Jeanne n'en avait pas terminé avec son mari. En effet, sous le nom de Louis XII, Louis d'Orléans, descendant de Charles V par la branche des Orléans, et mari de Jeanne de France devint roi….. et Jeanne reine de France. Entre la nécessité de conserver la Bretagne à la France par des accords complexes et le peu d'égards envers son épouse, la première préoccupation du roi fut de faire annuler son mariage avec Jeanne.

Un long et humiliant procès se déroula, quelque peu faussé par les intrigues et la perversité du roi qui "acheta en quelque sorte le pape Alexandre VI", un Borgia, afin d'obtenir l'annulation de son mariage. Pourtant Jeanne se défendit d'une manière très courageuse. La chronique de l'époque affirme qu'elle "fit preuve de caractère et d'une grandeur d'âme peu commune".

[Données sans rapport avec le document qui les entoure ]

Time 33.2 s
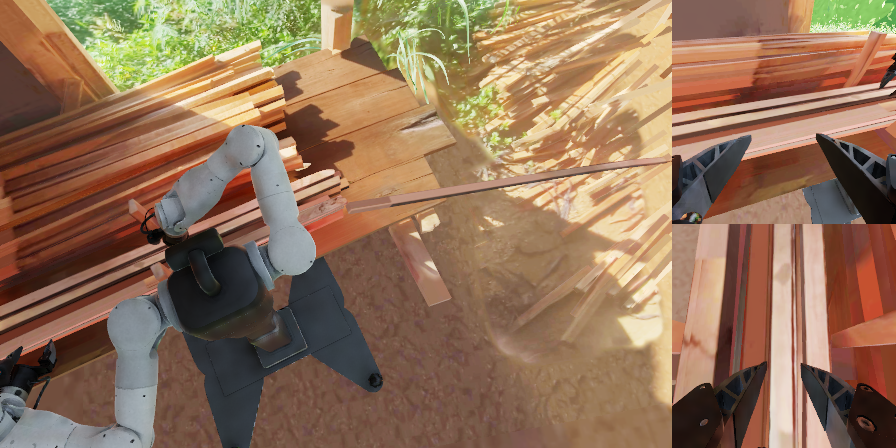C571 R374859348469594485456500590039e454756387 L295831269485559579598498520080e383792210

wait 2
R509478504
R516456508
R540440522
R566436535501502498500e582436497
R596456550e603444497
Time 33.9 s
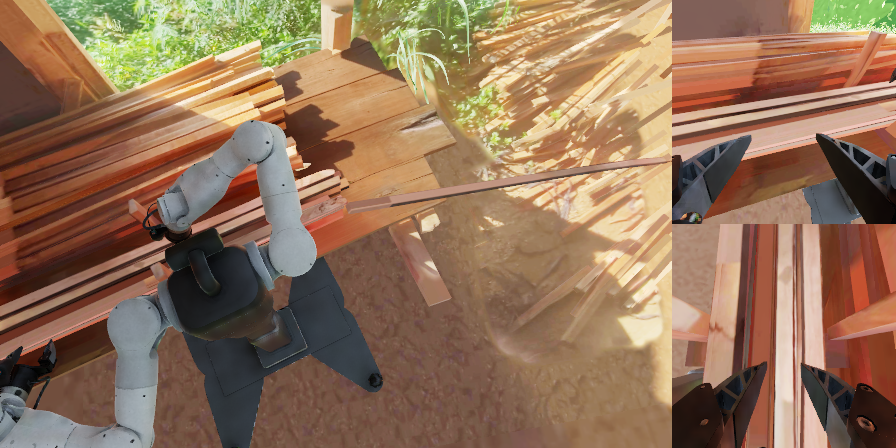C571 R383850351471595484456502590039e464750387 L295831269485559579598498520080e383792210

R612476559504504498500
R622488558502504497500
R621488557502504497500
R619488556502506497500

A la fin de l'année 1498, la nullité du mariage est prononcée et le roi Louis XII épousa aussitôt Anne de Bretagne, donnant comme lot de consolation le duché du Berry à son ex-épouse.

Jeanne duchesse de Berry

Jeanne fait une entrée solennelle dans son duché le 13 mars 1499, elle restera 7 ans entre son palais de Bourges construit par le duc Jean et Châtillon-sur-Indre. Commence alors pour l'ex-reine, une vie extra-ordinaire. Elle devient très vite "la bonne duchesse", dans une ville qui venait de subir "le grand incendie de la Madeleine", en 1487, lequel détruisit des milliers de maisons de Bourges. Elle avait semble-t-il hérité de la volonté et du sens de l'organisation de son père Louis XI, et elle s'attela à la tâche de relever sa capitale. Elle laisse le souvenir d'une femme qui s'est intéressé au fonctionnement concret de l'administration du duché, dans les directions les plus diverses. Ainsi, elle se préoccupe des ouvriers et de leur salaire qui fut réajusté, une idée bien moderne ! Elle surveille aussi, écrit Emile Meslé, la justice qu'elle réorganise. Mais c'est dans le domaine de l'enseignement qu'elle fut exemplaire. Elle est à l'origine de bourses pour les étudiants en difficultés financières. Elle aide les pauvres, et en "dote les filles". Enfin c'est elle qui fonde ou relève le collège Sainte Marie de Bourges. Depuis 1464, Bourges possédait une Université et plusieurs écoles, accrochées aux chapitres. Jeanne va plus loin afin de créer une école secondaire entre l'enseignement supérieur et le primaire. A partir de 1502, elle fait achever le collège Sainte Marie et participe aux frais d'entretien. Dans son testament, elle n'oubliera pas cette œuvre. Elle se préoccupe enfin "des filles libertines", en cherchant le moyen pour les rééduquer. Encore un soucis bien actuel……au XXI e siècle. Jeanne, en très peu de temps, devient à la fois populaire et aimée. Le soin qu'elle prodigue aux malades est exemplaire. Elle reste à Bourges en 1499 lors d'une grande épidémie de peste, alors que les autorités locales ne songeaient qu'à fuir. C'est dans le domaine religieux qu'elle s'affirme le plus, avec sa dévotion à la Vierge et la fondation à Bourges d'un ordre religieux en 1502.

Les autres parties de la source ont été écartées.